Initial coin offering (ICO) fundraising passed another historic milestone this week, surpassing $4 billion just days after U.S. Securities and Exchange Commission (SEC) Chairman Jay Clayton issued a statement that, essentially, accused the vast majority of ICO organizers from violating federal regulations governing securities laws.…
Initial coin offering (ICO) fundraising passed another historic milestone this week, surpassing $4 billion just days after U.S. Securities and Exchange Commission (SEC) Chairman Jay Clayton issued a statement that, essentially, accused the vast majority of ICO organizers from violating federal regulations governing securities laws.
According to fintech research firm Autonomous NEXT, ICOs have now raised more than $4.2 billion in 2017, eclipsing the $265 million raised from 2014 to 2016 combined.
Unlike in previous years, the funds have been distributed to a wide variety of project types, with the most-funded industries being core technology (e.g. new blockchains) and finance.
However, although it has been a record-setting year for ICOs, data indicates that the nascent fundraising model may be entering the latter half of a hype cycle.
According to ICO tracking service CoinSchedule, the fervor reached a peak in September, when — spurred by Filecoin’s $257 million crowdsale — ICOs raised more than $800 million. Approximately $600 million was raised in three different months: June, July, and October, but fundraising made a precipitous decline in November.
There are several possible reasons for this. The first is that, given bitcoin’s meteoric Q4 rally, many investors are hesitant to sacrifice the potential gains they can make by holding bitcoin — especially if that means placing bets on assets that may not net them meaningful returns for months or even years.
Another potential factor is that investors are beginning to eye ICOs with more scrutiny. Not only have multiple projects turned out to be scams, but even a much-touted project like Tezos has been beset by management infighting, causing development to lag targets and multiple investors to file class-action lawsuits.
Finally, the SEC has begun cracking down on non-compliant token sales, causing organizers to take a more careful approach when launching ICOs.
Autonomous Next’s Lex Sokolin believes that the reduction in funding is an indication that the ICO marketplace — and its participants — are maturing.
“It is harder than before to get funded, so on average the market is cooler towards any particular project,” Sokolin told Business Insider. “But overall, ICOs are becoming more mature, both in operating models, code and regulatory approach.”

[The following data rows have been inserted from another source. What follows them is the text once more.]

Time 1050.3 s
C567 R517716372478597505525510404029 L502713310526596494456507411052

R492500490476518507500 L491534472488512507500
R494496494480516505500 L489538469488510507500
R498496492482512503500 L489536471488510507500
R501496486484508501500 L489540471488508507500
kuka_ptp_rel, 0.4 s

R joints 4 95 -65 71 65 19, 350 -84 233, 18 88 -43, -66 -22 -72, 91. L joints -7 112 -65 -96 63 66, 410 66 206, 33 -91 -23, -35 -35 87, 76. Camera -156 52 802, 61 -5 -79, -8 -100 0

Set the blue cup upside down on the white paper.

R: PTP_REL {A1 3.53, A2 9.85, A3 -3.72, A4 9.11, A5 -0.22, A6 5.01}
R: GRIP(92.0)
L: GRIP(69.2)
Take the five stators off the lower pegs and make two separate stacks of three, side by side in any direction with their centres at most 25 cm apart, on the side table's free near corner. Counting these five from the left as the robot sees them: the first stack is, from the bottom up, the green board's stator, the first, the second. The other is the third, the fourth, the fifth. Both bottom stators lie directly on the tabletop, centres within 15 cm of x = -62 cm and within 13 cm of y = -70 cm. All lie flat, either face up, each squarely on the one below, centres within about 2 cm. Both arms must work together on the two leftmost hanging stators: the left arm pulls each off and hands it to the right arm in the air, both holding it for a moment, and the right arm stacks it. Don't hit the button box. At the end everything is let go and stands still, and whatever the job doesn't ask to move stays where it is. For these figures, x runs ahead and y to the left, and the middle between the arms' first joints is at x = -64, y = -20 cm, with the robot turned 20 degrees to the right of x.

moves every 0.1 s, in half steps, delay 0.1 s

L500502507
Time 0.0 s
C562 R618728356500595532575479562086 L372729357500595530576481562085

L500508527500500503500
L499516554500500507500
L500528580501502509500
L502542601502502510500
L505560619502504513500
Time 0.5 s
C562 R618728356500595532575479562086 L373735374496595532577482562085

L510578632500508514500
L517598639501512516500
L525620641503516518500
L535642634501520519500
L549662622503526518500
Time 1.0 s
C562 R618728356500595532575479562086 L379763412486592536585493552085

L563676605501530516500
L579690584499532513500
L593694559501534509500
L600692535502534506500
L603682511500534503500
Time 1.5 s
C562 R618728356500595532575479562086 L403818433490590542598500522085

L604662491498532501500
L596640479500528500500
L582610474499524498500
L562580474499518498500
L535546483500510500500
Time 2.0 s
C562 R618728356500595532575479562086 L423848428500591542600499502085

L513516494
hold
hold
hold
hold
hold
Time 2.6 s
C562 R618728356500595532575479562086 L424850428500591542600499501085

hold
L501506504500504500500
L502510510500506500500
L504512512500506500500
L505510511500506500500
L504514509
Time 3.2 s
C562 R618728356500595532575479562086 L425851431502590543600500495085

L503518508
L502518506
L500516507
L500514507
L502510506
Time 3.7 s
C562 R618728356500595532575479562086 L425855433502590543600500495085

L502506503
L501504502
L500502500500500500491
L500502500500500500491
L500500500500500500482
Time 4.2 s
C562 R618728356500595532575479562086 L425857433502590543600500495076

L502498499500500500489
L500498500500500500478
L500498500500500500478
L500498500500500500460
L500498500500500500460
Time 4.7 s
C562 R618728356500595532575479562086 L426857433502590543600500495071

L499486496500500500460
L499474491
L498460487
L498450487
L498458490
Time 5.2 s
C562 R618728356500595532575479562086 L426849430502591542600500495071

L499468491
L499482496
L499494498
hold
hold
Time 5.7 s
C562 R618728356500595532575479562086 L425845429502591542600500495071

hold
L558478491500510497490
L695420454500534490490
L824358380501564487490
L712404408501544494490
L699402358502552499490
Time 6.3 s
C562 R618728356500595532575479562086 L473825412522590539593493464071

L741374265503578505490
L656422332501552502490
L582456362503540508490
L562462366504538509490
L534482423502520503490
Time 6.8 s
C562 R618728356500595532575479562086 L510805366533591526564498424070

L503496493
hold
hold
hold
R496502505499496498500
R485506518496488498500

This maturation may mute funding during the short-term, but it will likely yield long-term fruit. Due to increased regulatory oversight, several established companies are building infrastructure to help startups launch ICOs in a compliant manner. Crowdfunding service Indiegogo recently launched an ICO platform that supports both utility and security tokens, and one of e-commerce pioneer Overstock’s portfolio companies is building a compliant token marketplace that will allow startups to sell equity to investors.